Re: ModifyTable overheads in generic plans

From: Amit Langote <amitlangote09(at)gmail(dot)com>
To: Tom Lane <tgl(at)sss(dot)pgh(dot)pa(dot)us>
Cc: Heikki Linnakangas <hlinnaka(at)iki(dot)fi>, Robert Haas <robertmhaas(at)gmail(dot)com>, PostgreSQL-development <pgsql-hackers(at)postgresql(dot)org>, David Rowley <dgrowleyml(at)gmail(dot)com>, "Tsunakawa, Takayuki" <tsunakawa(dot)takay(at)jp(dot)fujitsu(dot)com>
Subject: Re: ModifyTable overheads in generic plans
Date: 2021-04-05 13:42:48
Message-ID: CA+HiwqFKAmzK6JykmX8kROzHVWF6L7nT9yCF_p2nxd2M6_QpAA@mail.gmail.com
Views: Raw Message | Whole Thread | Download mbox | Resend email
Thread:
Lists: pgsql-hackers

On Mon, Apr 5, 2021 at 1:43 AM Tom Lane <tgl(at)sss(dot)pgh(dot)pa(dot)us> wrote:
> Amit Langote <amitlangote09(at)gmail(dot)com> writes:
> > On Sun, Apr 4, 2021 at 10:20 AM Tom Lane <tgl(at)sss(dot)pgh(dot)pa(dot)us> wrote:
> >> In some desultory performance testing here, it seemed like a
> >> significant part of the cost is ExecOpenIndices, and I don't see
> >> a reason offhand why we could not delay/skip that. I also concur
> >> with delaying construction of ri_ChildToRootMap and the
> >> partition_tuple_routing data structures, since many queries will
> >> never need those at all.
>
> > As I mentioned in [1], creating ri_projectNew can be expensive too,
> > especially as column count (and partition count for the generic plan
> > case) grows. I think we should have an static inline
> > initialize-on-first-access accessor function for that field too.
>
> > Actually, I remember considering having such accessor functions (all
> > static inline) for ri_WithCheckOptionExprs, ri_projectReturning,
> > ri_onConflictArbiterIndexes, and ri_onConflict (needed by ON CONFLICT
> > UPDATE) as well, prompted by Heikki's comments earlier in the
> > discussion. I also remember, before even writing this patch, not
> > liking that WCO and RETURNING expressions are initialized in their own
> > separate loops, rather than being part of the earlier loop that says:
>
> Sure, we might as well try to improve the cosmetics here.
>
> >> Anyway, I think the way to proceed for now is to grab the low-hanging
> >> fruit of things that clearly won't change any semantics. But tail end
> >> of the dev cycle is no time to be making really fundamental changes
> >> in how FDW direct modify works.
>
> > I agree.
>
> OK. Do you want to pull out the bits of the patch that we can still
> do without postponing BeginDirectModify?

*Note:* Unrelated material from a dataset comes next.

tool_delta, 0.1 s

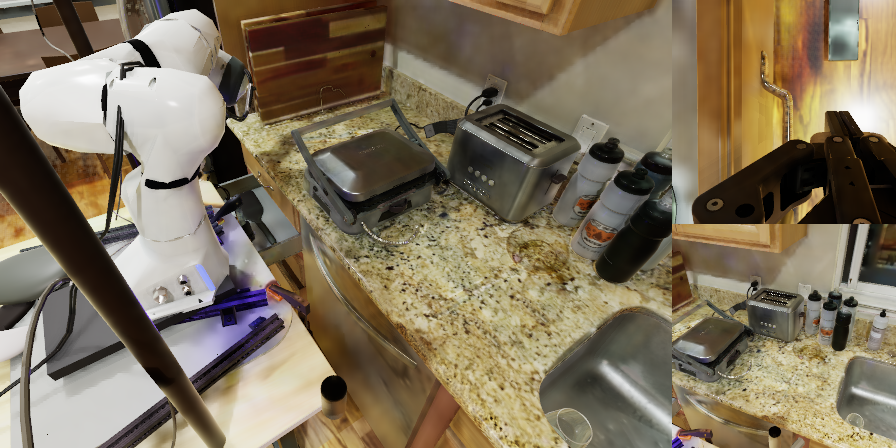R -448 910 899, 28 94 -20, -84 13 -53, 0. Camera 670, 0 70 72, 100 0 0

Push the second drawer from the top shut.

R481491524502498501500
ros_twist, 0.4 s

I ended up with the attached, whereby ExecInitResultRelation() is now
performed for all relations before calling ExecInitNode() on the
subplan. As mentioned, I moved other per-result-rel initializations
into the same loop that does ExecInitResultRelation(), while moving
code related to some initializations into initialize-on-first-access
accessor functions for the concerned fields. I chose to do that for
ri_WIthCheckOptionExprs, ri_projectReturning, and ri_projectNew.

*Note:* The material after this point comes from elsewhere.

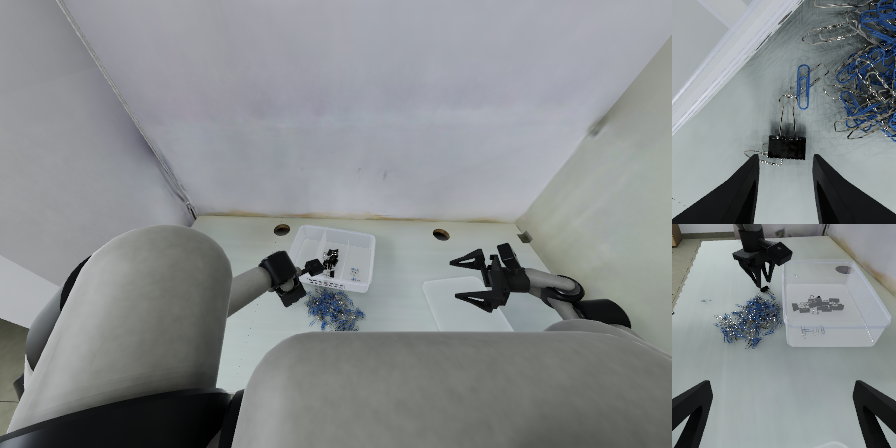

ExecInitNode() is called on the subplan (to set
outerPlanState(mtstate) that is) after all of the per-result-rel
initializations are done. One of the initializations is calling
BeginForeignModify() for non-direct modifications, an API to which we
currently pass mtstate. Moving that to before setting
outerPlanState(mtstate) so as to be in the same loop as other
initializations had me worried just a little bit given a modification
I had to perform in postgresBeginForeignModify():

@@ -1879,7 +1879,7 @@ postgresBeginForeignModify(ModifyTableState *mtstate,
rte,
resultRelInfo,
mtstate->operation,
- outerPlanState(mtstate)->plan,
+ outerPlan(mtstate->ps.plan),
query,
target_attrs,
values_end_len,

Though I think that this is harmless, because I'd think that the
implementers of this API shouldn't really rely too strongly on
assuming that outerPlanState(mtstate) is valid when it is called, if
postgres_fdw's implementation is any indication.

Another slightly ugly bit is the dependence of direct modify API on
ri_projectReturning being set even if it doesn't care for anything
else in the ResultRelInfo. So in ExecInitModifyTable()
ri_projectReturning initialization is not skipped for
directly-modified foreign result relations.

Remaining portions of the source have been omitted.